Он посмотрел на Татьяну, привстал и переключил здоровенный рычаг коробки:
— Включаю радио ваше. А там всюду Сталин, Сталин, Сталин, Сталин и Сталин. Как будто один Сталин везде. И такая злость берет за все. И за холод и за хлеб из бумаги, кашу на воде в столовке и за гроб деревянный этот!
И он с силой топнул по полу автобуса.
Дом Радио был не только, как обычно, скучен, но и пуст. На вахте сидел нахохлившийся как снегирь милиционер в шинели. Он с завистью посмотрел на полушубок Татьяны и выписал пропуск. Лестницы были давно не убраны, на них накопился мусор, обрывки бумаг. Краска на стенах вздулась от мороза. И на двух этажах здания она не увидела никого.
Татьяна поднялась в кабинет директора — надо было подписать бумаги о пайке и укреплении к столовой.

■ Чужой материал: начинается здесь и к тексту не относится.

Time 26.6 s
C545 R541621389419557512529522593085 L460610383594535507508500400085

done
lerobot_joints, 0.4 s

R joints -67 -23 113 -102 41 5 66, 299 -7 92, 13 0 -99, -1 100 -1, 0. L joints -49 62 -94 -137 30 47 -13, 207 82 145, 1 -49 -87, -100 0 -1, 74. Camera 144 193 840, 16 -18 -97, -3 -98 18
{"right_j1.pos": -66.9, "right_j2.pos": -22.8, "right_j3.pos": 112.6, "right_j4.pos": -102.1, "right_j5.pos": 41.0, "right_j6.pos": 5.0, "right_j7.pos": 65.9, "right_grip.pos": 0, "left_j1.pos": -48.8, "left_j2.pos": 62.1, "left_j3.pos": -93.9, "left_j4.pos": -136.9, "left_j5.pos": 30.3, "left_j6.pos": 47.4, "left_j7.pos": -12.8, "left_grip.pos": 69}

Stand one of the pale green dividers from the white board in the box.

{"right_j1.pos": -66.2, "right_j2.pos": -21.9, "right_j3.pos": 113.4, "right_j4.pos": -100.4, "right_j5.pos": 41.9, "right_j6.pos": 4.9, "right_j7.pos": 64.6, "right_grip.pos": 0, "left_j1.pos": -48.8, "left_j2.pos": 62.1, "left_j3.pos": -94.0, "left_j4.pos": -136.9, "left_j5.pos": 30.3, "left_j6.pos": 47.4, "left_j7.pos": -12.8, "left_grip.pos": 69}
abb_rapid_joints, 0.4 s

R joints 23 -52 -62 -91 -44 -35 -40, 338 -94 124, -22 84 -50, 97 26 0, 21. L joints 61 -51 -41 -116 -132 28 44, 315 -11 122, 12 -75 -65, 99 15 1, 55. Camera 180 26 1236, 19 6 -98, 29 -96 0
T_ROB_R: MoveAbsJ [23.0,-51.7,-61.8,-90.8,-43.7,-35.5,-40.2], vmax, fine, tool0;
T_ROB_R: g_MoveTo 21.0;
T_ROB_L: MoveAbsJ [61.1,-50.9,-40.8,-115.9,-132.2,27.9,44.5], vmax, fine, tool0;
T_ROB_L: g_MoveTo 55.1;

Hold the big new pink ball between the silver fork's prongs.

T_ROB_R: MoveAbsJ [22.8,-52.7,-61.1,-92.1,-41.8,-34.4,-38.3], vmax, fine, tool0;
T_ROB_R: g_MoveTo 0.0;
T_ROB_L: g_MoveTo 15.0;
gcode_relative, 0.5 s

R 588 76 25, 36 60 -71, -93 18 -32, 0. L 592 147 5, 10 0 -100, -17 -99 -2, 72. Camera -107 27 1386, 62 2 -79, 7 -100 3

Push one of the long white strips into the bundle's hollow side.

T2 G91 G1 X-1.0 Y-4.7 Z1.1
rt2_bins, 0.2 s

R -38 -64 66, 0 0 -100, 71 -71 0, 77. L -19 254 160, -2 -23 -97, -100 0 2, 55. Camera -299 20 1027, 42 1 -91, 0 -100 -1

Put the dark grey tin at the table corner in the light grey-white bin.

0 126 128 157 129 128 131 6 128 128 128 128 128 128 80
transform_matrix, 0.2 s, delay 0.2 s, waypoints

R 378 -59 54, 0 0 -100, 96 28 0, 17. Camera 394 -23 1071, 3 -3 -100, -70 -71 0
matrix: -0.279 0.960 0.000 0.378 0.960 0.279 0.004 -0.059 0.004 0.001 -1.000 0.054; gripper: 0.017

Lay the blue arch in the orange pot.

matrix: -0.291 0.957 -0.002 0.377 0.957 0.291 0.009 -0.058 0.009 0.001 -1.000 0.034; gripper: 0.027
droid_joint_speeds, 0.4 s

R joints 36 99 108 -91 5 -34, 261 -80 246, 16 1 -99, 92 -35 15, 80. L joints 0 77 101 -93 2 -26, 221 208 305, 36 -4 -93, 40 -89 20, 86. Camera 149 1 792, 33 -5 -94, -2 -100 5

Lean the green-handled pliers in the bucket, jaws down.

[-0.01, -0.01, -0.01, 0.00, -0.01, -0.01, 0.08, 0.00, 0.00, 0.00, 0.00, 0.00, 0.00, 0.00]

В кабинете директора сидел Натан Яковлевич. Он увидел ее и не поверил:
— Таня?
И подбежал в ней. Шатаясь и подпрыгивая.
— Да. Натан Яковлевич. Это я Татьяна Бертольц, приехала в Ленинград.
Он посмотрел на нее. И поверил.
— А я вот один, — сказал он как-то сдавленно, — как наши ответработники выехали, то меня перевели на казарменное положение. Все время здесь. Людей мало. Да, что мало их нет совсем. Скоро только метроном будет в эфире.
— А где все?
— Как где? — переспросил Натан Яковлевич, — кто на фронте, но большинство на предприятиях — настроение поднимают. Как могут, так и поднимают. А кто-то не вернулся из дома. Если так будет и дальше, то только один метроном и услышим по радио.